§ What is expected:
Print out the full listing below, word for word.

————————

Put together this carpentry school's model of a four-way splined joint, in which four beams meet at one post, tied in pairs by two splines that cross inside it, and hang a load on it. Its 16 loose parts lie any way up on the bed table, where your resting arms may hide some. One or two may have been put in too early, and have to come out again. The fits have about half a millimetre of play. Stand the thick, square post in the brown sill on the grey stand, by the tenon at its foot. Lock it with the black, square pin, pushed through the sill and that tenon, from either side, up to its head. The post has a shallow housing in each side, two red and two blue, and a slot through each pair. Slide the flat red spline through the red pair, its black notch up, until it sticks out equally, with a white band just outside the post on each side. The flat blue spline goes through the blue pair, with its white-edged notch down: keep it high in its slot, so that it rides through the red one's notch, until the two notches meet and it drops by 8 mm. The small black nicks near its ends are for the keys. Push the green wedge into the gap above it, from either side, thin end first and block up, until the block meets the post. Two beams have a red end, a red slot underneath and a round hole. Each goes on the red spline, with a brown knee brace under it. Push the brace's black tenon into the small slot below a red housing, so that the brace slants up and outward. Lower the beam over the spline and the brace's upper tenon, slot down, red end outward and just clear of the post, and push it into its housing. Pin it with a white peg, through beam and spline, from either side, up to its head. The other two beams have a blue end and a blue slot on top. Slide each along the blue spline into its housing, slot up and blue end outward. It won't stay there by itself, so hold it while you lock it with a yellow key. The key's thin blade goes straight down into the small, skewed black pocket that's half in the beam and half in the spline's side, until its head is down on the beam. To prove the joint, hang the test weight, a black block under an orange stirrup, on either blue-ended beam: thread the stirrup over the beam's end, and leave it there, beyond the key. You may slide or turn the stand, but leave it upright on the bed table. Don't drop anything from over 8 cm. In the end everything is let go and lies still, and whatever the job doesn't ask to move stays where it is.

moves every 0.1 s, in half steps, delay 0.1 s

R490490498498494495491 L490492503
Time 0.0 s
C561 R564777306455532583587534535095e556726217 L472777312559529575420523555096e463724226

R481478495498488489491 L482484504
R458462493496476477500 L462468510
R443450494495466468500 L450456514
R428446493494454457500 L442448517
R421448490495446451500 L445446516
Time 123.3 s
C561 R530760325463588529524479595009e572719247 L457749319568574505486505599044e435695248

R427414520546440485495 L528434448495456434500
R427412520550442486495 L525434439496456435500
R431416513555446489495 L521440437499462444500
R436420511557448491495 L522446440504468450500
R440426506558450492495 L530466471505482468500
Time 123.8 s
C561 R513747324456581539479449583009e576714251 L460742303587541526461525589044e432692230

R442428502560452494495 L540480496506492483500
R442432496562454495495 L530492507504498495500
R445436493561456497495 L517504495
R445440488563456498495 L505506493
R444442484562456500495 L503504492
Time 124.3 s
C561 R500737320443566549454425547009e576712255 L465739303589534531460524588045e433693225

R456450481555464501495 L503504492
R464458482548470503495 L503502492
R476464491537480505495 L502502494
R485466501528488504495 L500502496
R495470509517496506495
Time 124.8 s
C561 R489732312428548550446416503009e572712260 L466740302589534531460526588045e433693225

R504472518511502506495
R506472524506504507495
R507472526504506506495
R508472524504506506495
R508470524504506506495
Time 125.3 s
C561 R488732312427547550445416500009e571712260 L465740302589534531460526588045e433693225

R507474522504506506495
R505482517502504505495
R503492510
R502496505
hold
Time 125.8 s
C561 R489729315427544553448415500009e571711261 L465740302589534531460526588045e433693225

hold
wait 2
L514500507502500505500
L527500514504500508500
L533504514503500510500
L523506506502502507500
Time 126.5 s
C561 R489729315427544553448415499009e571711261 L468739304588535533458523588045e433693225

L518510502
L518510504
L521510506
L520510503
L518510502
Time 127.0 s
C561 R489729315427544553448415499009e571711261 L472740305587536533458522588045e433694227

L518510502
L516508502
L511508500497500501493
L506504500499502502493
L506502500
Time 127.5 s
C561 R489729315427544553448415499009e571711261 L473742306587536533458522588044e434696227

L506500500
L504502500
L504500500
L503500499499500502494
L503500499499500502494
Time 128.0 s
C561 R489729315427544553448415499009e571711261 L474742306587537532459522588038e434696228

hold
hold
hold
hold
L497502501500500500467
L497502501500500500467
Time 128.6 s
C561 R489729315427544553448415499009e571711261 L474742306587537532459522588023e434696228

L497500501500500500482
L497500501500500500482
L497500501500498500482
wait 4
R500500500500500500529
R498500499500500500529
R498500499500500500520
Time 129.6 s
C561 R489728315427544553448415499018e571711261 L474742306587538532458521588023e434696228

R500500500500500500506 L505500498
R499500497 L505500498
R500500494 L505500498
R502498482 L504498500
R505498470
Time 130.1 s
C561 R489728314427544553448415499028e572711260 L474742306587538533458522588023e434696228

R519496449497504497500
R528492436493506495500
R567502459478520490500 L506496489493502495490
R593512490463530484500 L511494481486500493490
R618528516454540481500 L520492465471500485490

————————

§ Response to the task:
Put together this carpentry school's model of a four-way splined joint, in which four beams meet at one post, tied in pairs by two splines that cross inside it, and hang a load on it. Its 16 loose parts lie any way up on the bed table, where your resting arms may hide some. One or two may have been put in too early, and have to come out again. The fits have about half a millimetre of play. Stand the thick, square post in the brown sill on the grey stand, by the tenon at its foot. Lock it with the black, square pin, pushed through the sill and that tenon, from either side, up to its head. The post has a shallow housing in each side, two red and two blue, and a slot through each pair. Slide the flat red spline through the red pair, its black notch up, until it sticks out equally, with a white band just outside the post on each side. The flat blue spline goes through the blue pair, with its white-edged notch down: keep it high in its slot, so that it rides through the red one's notch, until the two notches meet and it drops by 8 mm. The small black nicks near its ends are for the keys. Push the green wedge into the gap above it, from either side, thin end first and block up, until the block meets the post. Two beams have a red end, a red slot underneath and a round hole. Each goes on the red spline, with a brown knee brace under it. Push the brace's black tenon into the small slot below a red housing, so that the brace slants up and outward. Lower the beam over the spline and the brace's upper tenon, slot down, red end outward and just clear of the post, and push it into its housing. Pin it with a white peg, through beam and spline, from either side, up to its head. The other two beams have a blue end and a blue slot on top. Slide each along the blue spline into its housing, slot up and blue end outward. It won't stay there by itself, so hold it while you lock it with a yellow key. The key's thin blade goes straight down into the small, skewed black pocket that's half in the beam and half in the spline's side, until its head is down on the beam. To prove the joint, hang the test weight, a black block under an orange stirrup, on either blue-ended beam: thread the stirrup over the beam's end, and leave it there, beyond the key. You may slide or turn the stand, but leave it upright on the bed table. Don't drop anything from over 8 cm. In the end everything is let go and lies still, and whatever the job doesn't ask to move stays where it is.

moves every 0.1 s, in half steps, delay 0.1 s

R490490498498494495491 L490492503
Time 0.0 s
C561 R564777306455532583587534535095e556726217 L472777312559529575420523555096e463724226

R481478495498488489491 L482484504
R458462493496476477500 L462468510
R443450494495466468500 L450456514
R428446493494454457500 L442448517
R421448490495446451500 L445446516
Time 123.3 s
C561 R530760325463588529524479595009e572719247 L457749319568574505486505599044e435695248

R427414520546440485495 L528434448495456434500
R427412520550442486495 L525434439496456435500
R431416513555446489495 L521440437499462444500
R436420511557448491495 L522446440504468450500
R440426506558450492495 L530466471505482468500
Time 123.8 s
C561 R513747324456581539479449583009e576714251 L460742303587541526461525589044e432692230

R442428502560452494495 L540480496506492483500
R442432496562454495495 L530492507504498495500
R445436493561456497495 L517504495
R445440488563456498495 L505506493
R444442484562456500495 L503504492
Time 124.3 s
C561 R500737320443566549454425547009e576712255 L465739303589534531460524588045e433693225

R456450481555464501495 L503504492
R464458482548470503495 L503502492
R476464491537480505495 L502502494
R485466501528488504495 L500502496
R495470509517496506495
Time 124.8 s
C561 R489732312428548550446416503009e572712260 L466740302589534531460526588045e433693225

R504472518511502506495
R506472524506504507495
R507472526504506506495
R508472524504506506495
R508470524504506506495
Time 125.3 s
C561 R488732312427547550445416500009e571712260 L465740302589534531460526588045e433693225

R507474522504506506495
R505482517502504505495
R503492510
R502496505
hold
Time 125.8 s
C561 R489729315427544553448415500009e571711261 L465740302589534531460526588045e433693225

hold
wait 2
L514500507502500505500
L527500514504500508500
L533504514503500510500
L523506506502502507500
Time 126.5 s
C561 R489729315427544553448415499009e571711261 L468739304588535533458523588045e433693225

L518510502
L518510504
L521510506
L520510503
L518510502
Time 127.0 s
C561 R489729315427544553448415499009e571711261 L472740305587536533458522588045e433694227

L518510502
L516508502
L511508500497500501493
L506504500499502502493
L506502500
Time 127.5 s
C561 R489729315427544553448415499009e571711261 L473742306587536533458522588044e434696227

L506500500
L504502500
L504500500
L503500499499500502494
L503500499499500502494
Time 128.0 s
C561 R489729315427544553448415499009e571711261 L474742306587537532459522588038e434696228

hold
hold
hold
hold
L497502501500500500467
L497502501500500500467
Time 128.6 s
C561 R489729315427544553448415499009e571711261 L474742306587537532459522588023e434696228

L497500501500500500482
L497500501500500500482
L497500501500498500482
wait 4
R500500500500500500529
R498500499500500500529
R498500499500500500520
Time 129.6 s
C561 R489728315427544553448415499018e571711261 L474742306587538532458521588023e434696228

R500500500500500500506 L505500498
R499500497 L505500498
R500500494 L505500498
R502498482 L504498500
R505498470
Time 130.1 s
C561 R489728314427544553448415499028e572711260 L474742306587538533458522588023e434696228

R519496449497504497500
R528492436493506495500
R567502459478520490500 L506496489493502495490
R593512490463530484500 L511494481486500493490
R618528516454540481500 L520492465471500485490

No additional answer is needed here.